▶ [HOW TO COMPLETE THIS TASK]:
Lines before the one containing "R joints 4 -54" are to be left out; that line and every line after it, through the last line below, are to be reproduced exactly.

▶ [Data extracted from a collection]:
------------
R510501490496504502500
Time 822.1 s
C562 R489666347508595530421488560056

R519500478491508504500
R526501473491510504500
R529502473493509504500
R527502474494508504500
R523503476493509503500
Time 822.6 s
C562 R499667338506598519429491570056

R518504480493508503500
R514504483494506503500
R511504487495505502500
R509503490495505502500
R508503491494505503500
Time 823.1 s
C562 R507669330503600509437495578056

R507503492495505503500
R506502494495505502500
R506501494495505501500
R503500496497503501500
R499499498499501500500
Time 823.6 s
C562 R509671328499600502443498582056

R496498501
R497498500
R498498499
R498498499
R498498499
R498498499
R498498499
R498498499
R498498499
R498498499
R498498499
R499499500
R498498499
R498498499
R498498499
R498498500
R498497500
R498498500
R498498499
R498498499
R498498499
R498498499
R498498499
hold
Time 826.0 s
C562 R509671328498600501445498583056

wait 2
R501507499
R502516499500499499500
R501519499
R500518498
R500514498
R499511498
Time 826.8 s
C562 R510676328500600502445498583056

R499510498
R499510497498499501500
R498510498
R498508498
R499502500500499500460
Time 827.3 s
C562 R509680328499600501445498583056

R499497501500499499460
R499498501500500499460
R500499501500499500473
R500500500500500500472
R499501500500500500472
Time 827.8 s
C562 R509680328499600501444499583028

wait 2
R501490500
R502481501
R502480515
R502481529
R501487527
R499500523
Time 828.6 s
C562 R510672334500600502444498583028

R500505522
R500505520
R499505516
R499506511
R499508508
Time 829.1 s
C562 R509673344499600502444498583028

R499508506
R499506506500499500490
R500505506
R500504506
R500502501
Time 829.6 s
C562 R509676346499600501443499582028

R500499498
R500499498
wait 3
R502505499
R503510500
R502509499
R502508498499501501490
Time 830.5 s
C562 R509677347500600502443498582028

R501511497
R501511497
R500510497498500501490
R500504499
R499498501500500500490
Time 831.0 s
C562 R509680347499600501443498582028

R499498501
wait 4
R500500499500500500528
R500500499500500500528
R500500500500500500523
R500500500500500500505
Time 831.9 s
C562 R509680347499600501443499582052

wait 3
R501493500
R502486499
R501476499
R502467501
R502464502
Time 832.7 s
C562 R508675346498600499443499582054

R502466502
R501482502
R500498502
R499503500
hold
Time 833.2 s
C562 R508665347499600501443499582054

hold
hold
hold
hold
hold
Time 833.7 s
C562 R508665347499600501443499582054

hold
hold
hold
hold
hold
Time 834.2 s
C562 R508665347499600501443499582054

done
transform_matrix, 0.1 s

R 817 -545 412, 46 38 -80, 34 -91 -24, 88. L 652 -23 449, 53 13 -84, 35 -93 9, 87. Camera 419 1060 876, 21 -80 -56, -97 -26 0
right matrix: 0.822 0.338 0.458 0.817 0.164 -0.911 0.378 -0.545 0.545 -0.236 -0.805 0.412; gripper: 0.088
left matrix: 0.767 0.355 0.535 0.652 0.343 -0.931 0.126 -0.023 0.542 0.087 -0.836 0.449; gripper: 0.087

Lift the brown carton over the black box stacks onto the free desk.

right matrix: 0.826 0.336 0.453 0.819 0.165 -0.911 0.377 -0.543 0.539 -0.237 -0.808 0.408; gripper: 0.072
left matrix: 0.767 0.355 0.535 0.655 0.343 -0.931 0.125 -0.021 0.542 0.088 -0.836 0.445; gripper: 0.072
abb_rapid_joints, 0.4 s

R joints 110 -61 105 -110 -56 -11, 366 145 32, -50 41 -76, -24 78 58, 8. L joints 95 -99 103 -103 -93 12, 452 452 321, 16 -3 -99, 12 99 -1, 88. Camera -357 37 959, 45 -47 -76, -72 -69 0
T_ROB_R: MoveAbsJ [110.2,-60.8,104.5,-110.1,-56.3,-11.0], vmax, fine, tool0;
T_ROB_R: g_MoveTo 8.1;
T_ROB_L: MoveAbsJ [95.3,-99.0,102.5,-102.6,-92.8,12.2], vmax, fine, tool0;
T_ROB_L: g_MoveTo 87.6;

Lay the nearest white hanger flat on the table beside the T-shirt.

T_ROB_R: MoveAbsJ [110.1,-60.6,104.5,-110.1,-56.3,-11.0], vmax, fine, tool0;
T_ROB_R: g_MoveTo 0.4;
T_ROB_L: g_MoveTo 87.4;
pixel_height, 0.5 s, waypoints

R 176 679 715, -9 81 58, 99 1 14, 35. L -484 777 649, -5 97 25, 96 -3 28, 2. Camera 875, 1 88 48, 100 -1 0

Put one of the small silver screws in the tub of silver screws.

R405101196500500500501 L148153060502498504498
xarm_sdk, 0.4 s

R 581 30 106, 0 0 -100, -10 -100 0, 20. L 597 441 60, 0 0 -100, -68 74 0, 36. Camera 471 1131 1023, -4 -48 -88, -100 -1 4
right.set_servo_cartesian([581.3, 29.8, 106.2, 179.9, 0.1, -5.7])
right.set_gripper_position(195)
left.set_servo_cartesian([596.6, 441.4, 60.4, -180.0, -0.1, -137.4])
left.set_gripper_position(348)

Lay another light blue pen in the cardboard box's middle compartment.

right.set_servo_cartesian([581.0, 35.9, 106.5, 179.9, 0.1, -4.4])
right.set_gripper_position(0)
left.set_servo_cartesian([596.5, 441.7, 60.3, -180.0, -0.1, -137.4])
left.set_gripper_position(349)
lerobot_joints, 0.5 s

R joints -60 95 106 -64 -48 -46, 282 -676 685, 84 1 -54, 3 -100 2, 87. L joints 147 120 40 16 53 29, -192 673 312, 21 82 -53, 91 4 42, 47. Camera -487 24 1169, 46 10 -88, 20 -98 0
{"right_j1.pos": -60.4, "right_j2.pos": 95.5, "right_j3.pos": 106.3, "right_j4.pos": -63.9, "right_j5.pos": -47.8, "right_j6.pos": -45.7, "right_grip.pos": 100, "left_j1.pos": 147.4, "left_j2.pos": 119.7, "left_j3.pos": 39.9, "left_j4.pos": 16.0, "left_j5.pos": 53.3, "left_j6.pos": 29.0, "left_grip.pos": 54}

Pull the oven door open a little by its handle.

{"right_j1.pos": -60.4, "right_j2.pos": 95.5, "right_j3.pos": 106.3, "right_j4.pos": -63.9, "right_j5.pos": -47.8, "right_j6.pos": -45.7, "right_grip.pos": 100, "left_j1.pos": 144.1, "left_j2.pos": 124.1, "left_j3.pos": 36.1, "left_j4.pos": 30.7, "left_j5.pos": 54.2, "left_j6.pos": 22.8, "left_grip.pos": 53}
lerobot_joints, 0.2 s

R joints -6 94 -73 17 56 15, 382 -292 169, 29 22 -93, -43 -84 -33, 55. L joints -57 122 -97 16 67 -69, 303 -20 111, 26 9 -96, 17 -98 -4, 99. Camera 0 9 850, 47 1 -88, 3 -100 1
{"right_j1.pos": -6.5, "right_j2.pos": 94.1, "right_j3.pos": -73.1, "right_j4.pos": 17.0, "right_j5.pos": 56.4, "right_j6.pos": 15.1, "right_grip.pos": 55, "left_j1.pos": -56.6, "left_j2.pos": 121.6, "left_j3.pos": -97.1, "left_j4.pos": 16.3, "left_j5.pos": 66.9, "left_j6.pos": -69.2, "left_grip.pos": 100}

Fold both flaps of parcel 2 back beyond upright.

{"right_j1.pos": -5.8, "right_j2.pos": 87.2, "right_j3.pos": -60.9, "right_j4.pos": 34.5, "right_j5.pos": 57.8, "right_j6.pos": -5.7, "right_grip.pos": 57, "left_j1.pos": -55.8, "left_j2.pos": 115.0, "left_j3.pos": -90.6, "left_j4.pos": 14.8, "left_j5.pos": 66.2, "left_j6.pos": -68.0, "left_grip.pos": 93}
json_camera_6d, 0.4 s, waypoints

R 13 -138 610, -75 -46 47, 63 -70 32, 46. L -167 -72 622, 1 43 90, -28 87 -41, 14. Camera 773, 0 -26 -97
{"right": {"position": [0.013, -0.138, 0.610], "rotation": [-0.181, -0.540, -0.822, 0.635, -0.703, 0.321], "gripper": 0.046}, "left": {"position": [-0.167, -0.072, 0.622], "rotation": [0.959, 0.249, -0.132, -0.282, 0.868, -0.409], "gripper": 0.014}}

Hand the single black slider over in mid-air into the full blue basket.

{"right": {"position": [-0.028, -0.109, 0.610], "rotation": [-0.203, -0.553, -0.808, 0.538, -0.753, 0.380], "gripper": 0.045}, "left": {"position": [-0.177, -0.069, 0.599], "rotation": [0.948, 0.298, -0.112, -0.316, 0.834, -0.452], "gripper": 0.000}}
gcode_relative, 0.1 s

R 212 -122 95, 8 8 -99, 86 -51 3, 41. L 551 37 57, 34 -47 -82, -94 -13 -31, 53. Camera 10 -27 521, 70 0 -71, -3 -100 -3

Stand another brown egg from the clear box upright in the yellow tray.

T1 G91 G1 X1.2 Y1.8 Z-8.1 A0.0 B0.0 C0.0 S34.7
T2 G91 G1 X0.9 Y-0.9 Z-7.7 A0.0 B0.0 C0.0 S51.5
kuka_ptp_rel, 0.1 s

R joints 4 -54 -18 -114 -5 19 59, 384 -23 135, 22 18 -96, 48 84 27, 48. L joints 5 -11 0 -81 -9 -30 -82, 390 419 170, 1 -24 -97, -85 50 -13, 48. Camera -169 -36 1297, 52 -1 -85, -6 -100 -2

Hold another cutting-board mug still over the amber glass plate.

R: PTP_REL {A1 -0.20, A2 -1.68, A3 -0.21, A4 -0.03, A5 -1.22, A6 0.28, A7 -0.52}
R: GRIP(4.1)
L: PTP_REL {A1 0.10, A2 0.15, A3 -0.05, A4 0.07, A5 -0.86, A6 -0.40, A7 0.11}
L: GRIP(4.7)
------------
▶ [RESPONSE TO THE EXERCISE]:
R joints 4 -54 -18 -114 -5 19 59, 384 -23 135, 22 18 -96, 48 84 27, 48. L joints 5 -11 0 -81 -9 -30 -82, 390 419 170, 1 -24 -97, -85 50 -13, 48. Camera -169 -36 1297, 52 -1 -85, -6 -100 -2

Hold another cutting-board mug still over the amber glass plate.

R: PTP_REL {A1 -0.20, A2 -1.68, A3 -0.21, A4 -0.03, A5 -1.22, A6 0.28, A7 -0.52}
R: GRIP(4.1)
L: PTP_REL {A1 0.10, A2 0.15, A3 -0.05, A4 0.07, A5 -0.86, A6 -0.40, A7 0.11}
L: GRIP(4.7)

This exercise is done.